Today's pop culture seems to be grievously excited for the zombie apocalypse, but when you step out on campus it appears we might already be in one.
Everyone is carrying a cell phone, and not just holding it. The majority of the time students are barely unfixing their eyes from the screen to navigate obstacles. Generally when I see students socializing on campus they seem to be more concerned about what's lighting up their phone than what the person standing in front of them is saying.
At some point along the way, "likes" became more important than the actual human reactions of interpersonal experiences, even though a facial expression or vocal infliction carries much more information than a "like" or "re-tweet." I've witnessed dinner dates tweeting pictures of their platters and waiting anxiously for responses online instead of conversing with the date, or even the waiter.
It's a weird world when you think about it, and it actually does resemble-physically and metaphorically -- a zombie infestation. Wikipedia defines a zombie as a "hypnotized person bereft of consciousness and self-awareness," and as I observe my friend texting under the table and watch these students awkwardly stumble about campus, I can't help but think don't they realize how stupid this looks? They hardly look conscious of their surroundings.
Luckily, I think -- or I hope -- I still have some humanity. Sure, there is a lot happening on my iPhone, and I'm buried in it quite a bit, but usually it's work related as opposed to pure socializing.
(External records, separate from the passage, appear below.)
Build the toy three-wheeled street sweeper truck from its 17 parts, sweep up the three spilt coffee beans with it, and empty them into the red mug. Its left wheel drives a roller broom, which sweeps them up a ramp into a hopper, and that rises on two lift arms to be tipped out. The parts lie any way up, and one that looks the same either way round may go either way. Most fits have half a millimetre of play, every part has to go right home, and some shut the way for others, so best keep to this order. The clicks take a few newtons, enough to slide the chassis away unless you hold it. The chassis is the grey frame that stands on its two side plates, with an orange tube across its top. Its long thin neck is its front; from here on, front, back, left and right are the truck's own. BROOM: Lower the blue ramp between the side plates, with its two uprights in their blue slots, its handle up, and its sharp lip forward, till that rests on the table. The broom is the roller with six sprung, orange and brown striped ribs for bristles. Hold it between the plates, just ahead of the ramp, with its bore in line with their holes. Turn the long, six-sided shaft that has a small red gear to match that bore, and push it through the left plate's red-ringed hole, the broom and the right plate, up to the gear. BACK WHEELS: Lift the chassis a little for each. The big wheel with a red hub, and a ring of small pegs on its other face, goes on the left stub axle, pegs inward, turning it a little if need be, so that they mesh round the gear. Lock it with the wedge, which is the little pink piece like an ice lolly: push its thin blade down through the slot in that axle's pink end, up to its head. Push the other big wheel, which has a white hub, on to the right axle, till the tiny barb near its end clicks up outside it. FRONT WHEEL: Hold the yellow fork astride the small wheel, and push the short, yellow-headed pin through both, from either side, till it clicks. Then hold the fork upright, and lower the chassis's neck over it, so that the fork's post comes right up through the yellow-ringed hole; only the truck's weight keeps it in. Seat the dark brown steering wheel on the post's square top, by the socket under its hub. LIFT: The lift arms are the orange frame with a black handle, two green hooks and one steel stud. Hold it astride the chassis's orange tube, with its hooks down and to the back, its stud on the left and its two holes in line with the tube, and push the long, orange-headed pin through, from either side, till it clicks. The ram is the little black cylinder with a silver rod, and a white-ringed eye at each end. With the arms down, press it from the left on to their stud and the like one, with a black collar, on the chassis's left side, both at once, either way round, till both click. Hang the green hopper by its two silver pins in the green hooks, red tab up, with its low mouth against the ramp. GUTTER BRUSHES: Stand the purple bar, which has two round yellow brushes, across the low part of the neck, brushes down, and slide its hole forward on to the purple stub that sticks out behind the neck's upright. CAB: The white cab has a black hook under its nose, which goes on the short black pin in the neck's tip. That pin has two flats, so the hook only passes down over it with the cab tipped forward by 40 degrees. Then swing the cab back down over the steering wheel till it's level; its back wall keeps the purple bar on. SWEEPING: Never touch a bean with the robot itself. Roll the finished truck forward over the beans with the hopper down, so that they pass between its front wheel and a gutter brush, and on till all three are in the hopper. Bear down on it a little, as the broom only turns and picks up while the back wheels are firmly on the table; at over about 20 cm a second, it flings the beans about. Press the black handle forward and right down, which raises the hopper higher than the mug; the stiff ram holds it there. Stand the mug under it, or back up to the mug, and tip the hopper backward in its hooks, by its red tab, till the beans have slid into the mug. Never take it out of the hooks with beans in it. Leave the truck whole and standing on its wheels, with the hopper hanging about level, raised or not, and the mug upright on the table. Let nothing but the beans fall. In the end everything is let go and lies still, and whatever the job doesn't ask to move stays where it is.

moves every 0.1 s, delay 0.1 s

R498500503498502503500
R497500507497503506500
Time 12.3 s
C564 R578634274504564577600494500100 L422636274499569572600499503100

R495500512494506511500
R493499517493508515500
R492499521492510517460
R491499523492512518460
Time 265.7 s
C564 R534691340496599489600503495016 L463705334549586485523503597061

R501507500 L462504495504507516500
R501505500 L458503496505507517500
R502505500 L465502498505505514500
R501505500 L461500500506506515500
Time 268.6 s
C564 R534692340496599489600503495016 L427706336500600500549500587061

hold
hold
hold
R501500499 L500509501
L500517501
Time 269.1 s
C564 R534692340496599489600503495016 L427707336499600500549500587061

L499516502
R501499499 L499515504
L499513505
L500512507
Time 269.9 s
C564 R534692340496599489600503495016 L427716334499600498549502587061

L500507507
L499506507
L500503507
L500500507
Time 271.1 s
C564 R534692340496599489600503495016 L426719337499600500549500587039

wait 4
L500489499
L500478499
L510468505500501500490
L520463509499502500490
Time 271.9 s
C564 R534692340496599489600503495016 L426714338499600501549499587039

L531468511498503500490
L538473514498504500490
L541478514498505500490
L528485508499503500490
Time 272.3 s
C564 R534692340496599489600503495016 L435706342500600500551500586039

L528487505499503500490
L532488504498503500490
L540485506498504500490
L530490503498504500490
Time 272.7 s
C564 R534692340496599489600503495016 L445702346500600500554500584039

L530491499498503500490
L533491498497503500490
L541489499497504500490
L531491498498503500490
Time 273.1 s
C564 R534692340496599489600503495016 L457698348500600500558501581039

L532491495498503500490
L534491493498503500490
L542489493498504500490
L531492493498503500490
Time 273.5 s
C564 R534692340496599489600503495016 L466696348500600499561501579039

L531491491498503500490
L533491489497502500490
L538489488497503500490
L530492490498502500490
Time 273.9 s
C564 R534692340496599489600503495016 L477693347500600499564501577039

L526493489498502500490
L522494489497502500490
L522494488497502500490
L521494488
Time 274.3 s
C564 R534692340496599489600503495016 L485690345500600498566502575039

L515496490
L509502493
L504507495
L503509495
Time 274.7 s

Google is my best friend when it comes to school work, and it makes my job so much easier, but unequal cellular usage during interactions with friends still catches my attention and compels me to put the device down as long as I'm interested in what said person is saying.
But yes, I also use it as a buffer when I'm not interested. I would like to think this is the case with other people (it's easier than handing out the rejection hotline), but I doubt it is, considering even my best friends will buzz-block me from a conscious and responsive conversation. Either way, it looks quite possible this could be the end of socialization as we know it.